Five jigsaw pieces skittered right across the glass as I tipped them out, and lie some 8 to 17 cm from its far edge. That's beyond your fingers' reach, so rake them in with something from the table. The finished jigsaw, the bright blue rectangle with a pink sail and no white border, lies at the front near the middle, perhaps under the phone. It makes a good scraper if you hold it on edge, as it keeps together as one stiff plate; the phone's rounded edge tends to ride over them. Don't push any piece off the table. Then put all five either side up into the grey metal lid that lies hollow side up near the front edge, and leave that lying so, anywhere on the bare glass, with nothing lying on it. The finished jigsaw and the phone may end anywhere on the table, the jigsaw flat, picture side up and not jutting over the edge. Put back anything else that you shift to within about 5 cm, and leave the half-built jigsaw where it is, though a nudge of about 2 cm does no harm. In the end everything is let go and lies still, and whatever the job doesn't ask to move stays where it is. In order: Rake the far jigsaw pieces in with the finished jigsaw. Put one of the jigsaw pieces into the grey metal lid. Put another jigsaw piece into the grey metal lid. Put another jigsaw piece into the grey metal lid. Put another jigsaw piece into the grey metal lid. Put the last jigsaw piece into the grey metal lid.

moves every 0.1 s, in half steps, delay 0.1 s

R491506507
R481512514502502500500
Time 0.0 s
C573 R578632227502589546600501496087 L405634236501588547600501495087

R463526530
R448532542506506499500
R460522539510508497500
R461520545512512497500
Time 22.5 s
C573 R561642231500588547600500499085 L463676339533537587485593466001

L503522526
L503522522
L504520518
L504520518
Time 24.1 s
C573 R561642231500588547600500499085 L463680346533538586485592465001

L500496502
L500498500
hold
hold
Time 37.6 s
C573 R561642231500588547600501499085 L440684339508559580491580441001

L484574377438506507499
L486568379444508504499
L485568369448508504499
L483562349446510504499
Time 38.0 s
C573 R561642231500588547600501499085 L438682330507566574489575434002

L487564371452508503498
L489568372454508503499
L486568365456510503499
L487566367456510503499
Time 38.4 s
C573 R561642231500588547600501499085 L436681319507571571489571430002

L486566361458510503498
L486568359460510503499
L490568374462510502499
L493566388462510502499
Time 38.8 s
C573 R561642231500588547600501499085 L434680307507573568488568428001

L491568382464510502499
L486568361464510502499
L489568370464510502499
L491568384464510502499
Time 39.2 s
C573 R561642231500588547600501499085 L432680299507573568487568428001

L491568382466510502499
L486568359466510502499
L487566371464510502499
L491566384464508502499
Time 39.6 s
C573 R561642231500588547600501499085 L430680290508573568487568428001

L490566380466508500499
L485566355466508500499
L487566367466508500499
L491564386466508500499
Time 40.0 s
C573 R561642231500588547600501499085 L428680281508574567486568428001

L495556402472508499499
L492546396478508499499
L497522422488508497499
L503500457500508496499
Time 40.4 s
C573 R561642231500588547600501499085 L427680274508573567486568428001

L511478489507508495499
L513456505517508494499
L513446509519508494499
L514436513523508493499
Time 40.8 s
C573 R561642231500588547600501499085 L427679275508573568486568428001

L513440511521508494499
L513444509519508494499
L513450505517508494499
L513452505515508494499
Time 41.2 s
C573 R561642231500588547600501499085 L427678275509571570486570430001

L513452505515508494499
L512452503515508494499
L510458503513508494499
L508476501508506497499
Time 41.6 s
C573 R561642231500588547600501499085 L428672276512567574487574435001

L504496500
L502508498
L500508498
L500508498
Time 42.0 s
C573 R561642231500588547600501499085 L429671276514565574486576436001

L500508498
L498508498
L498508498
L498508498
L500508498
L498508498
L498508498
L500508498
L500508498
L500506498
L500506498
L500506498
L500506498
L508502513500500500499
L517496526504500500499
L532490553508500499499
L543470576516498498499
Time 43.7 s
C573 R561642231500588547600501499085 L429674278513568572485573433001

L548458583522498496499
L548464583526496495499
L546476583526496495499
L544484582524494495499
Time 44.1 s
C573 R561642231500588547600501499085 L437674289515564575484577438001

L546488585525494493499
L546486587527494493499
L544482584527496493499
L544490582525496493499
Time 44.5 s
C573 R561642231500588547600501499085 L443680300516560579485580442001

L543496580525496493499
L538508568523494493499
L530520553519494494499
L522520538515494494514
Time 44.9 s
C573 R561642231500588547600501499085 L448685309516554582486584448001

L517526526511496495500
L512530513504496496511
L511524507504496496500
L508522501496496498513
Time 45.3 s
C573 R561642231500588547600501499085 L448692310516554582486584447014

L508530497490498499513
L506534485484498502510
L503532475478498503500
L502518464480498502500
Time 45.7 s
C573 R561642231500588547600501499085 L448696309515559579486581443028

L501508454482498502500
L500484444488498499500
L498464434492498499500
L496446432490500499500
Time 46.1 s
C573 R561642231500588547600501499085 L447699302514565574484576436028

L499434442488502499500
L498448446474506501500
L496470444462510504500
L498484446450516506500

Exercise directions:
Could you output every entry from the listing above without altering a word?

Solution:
Five jigsaw pieces skittered right across the glass as I tipped them out, and lie some 8 to 17 cm from its far edge. That's beyond your fingers' reach, so rake them in with something from the table. The finished jigsaw, the bright blue rectangle with a pink sail and no white border, lies at the front near the middle, perhaps under the phone. It makes a good scraper if you hold it on edge, as it keeps together as one stiff plate; the phone's rounded edge tends to ride over them. Don't push any piece off the table. Then put all five either side up into the grey metal lid that lies hollow side up near the front edge, and leave that lying so, anywhere on the bare glass, with nothing lying on it. The finished jigsaw and the phone may end anywhere on the table, the jigsaw flat, picture side up and not jutting over the edge. Put back anything else that you shift to within about 5 cm, and leave the half-built jigsaw where it is, though a nudge of about 2 cm does no harm. In the end everything is let go and lies still, and whatever the job doesn't ask to move stays where it is. In order: Rake the far jigsaw pieces in with the finished jigsaw. Put one of the jigsaw pieces into the grey metal lid. Put another jigsaw piece into the grey metal lid. Put another jigsaw piece into the grey metal lid. Put another jigsaw piece into the grey metal lid. Put the last jigsaw piece into the grey metal lid.

moves every 0.1 s, in half steps, delay 0.1 s

R491506507
R481512514502502500500
Time 0.0 s
C573 R578632227502589546600501496087 L405634236501588547600501495087

R463526530
R448532542506506499500
R460522539510508497500
R461520545512512497500
Time 22.5 s
C573 R561642231500588547600500499085 L463676339533537587485593466001

L503522526
L503522522
L504520518
L504520518
Time 24.1 s
C573 R561642231500588547600500499085 L463680346533538586485592465001

L500496502
L500498500
hold
hold
Time 37.6 s
C573 R561642231500588547600501499085 L440684339508559580491580441001

L484574377438506507499
L486568379444508504499
L485568369448508504499
L483562349446510504499
Time 38.0 s
C573 R561642231500588547600501499085 L438682330507566574489575434002

L487564371452508503498
L489568372454508503499
L486568365456510503499
L487566367456510503499
Time 38.4 s
C573 R561642231500588547600501499085 L436681319507571571489571430002

L486566361458510503498
L486568359460510503499
L490568374462510502499
L493566388462510502499
Time 38.8 s
C573 R561642231500588547600501499085 L434680307507573568488568428001

L491568382464510502499
L486568361464510502499
L489568370464510502499
L491568384464510502499
Time 39.2 s
C573 R561642231500588547600501499085 L432680299507573568487568428001

L491568382466510502499
L486568359466510502499
L487566371464510502499
L491566384464508502499
Time 39.6 s
C573 R561642231500588547600501499085 L430680290508573568487568428001

L490566380466508500499
L485566355466508500499
L487566367466508500499
L491564386466508500499
Time 40.0 s
C573 R561642231500588547600501499085 L428680281508574567486568428001

L495556402472508499499
L492546396478508499499
L497522422488508497499
L503500457500508496499
Time 40.4 s
C573 R561642231500588547600501499085 L427680274508573567486568428001

L511478489507508495499
L513456505517508494499
L513446509519508494499
L514436513523508493499
Time 40.8 s
C573 R561642231500588547600501499085 L427679275508573568486568428001

L513440511521508494499
L513444509519508494499
L513450505517508494499
L513452505515508494499
Time 41.2 s
C573 R561642231500588547600501499085 L427678275509571570486570430001

L513452505515508494499
L512452503515508494499
L510458503513508494499
L508476501508506497499
Time 41.6 s
C573 R561642231500588547600501499085 L428672276512567574487574435001

L504496500
L502508498
L500508498
L500508498
Time 42.0 s
C573 R561642231500588547600501499085 L429671276514565574486576436001

L500508498
L498508498
L498508498
L498508498
L500508498
L498508498
L498508498
L500508498
L500508498
L500506498
L500506498
L500506498
L500506498
L508502513500500500499
L517496526504500500499
L532490553508500499499
L543470576516498498499
Time 43.7 s
C573 R561642231500588547600501499085 L429674278513568572485573433001

L548458583522498496499
L548464583526496495499
L546476583526496495499
L544484582524494495499
Time 44.1 s
C573 R561642231500588547600501499085 L437674289515564575484577438001

L546488585525494493499
L546486587527494493499
L544482584527496493499
L544490582525496493499
Time 44.5 s
C573 R561642231500588547600501499085 L443680300516560579485580442001

L543496580525496493499
L538508568523494493499
L530520553519494494499
L522520538515494494514
Time 44.9 s
C573 R561642231500588547600501499085 L448685309516554582486584448001

L517526526511496495500
L512530513504496496511
L511524507504496496500
L508522501496496498513
Time 45.3 s
C573 R561642231500588547600501499085 L448692310516554582486584447014

L508530497490498499513
L506534485484498502510
L503532475478498503500
L502518464480498502500
Time 45.7 s
C573 R561642231500588547600501499085 L448696309515559579486581443028

L501508454482498502500
L500484444488498499500
L498464434492498499500
L496446432490500499500
Time 46.1 s
C573 R561642231500588547600501499085 L447699302514565574484576436028

L499434442488502499500
L498448446474506501500
L496470444462510504500
L498484446450516506500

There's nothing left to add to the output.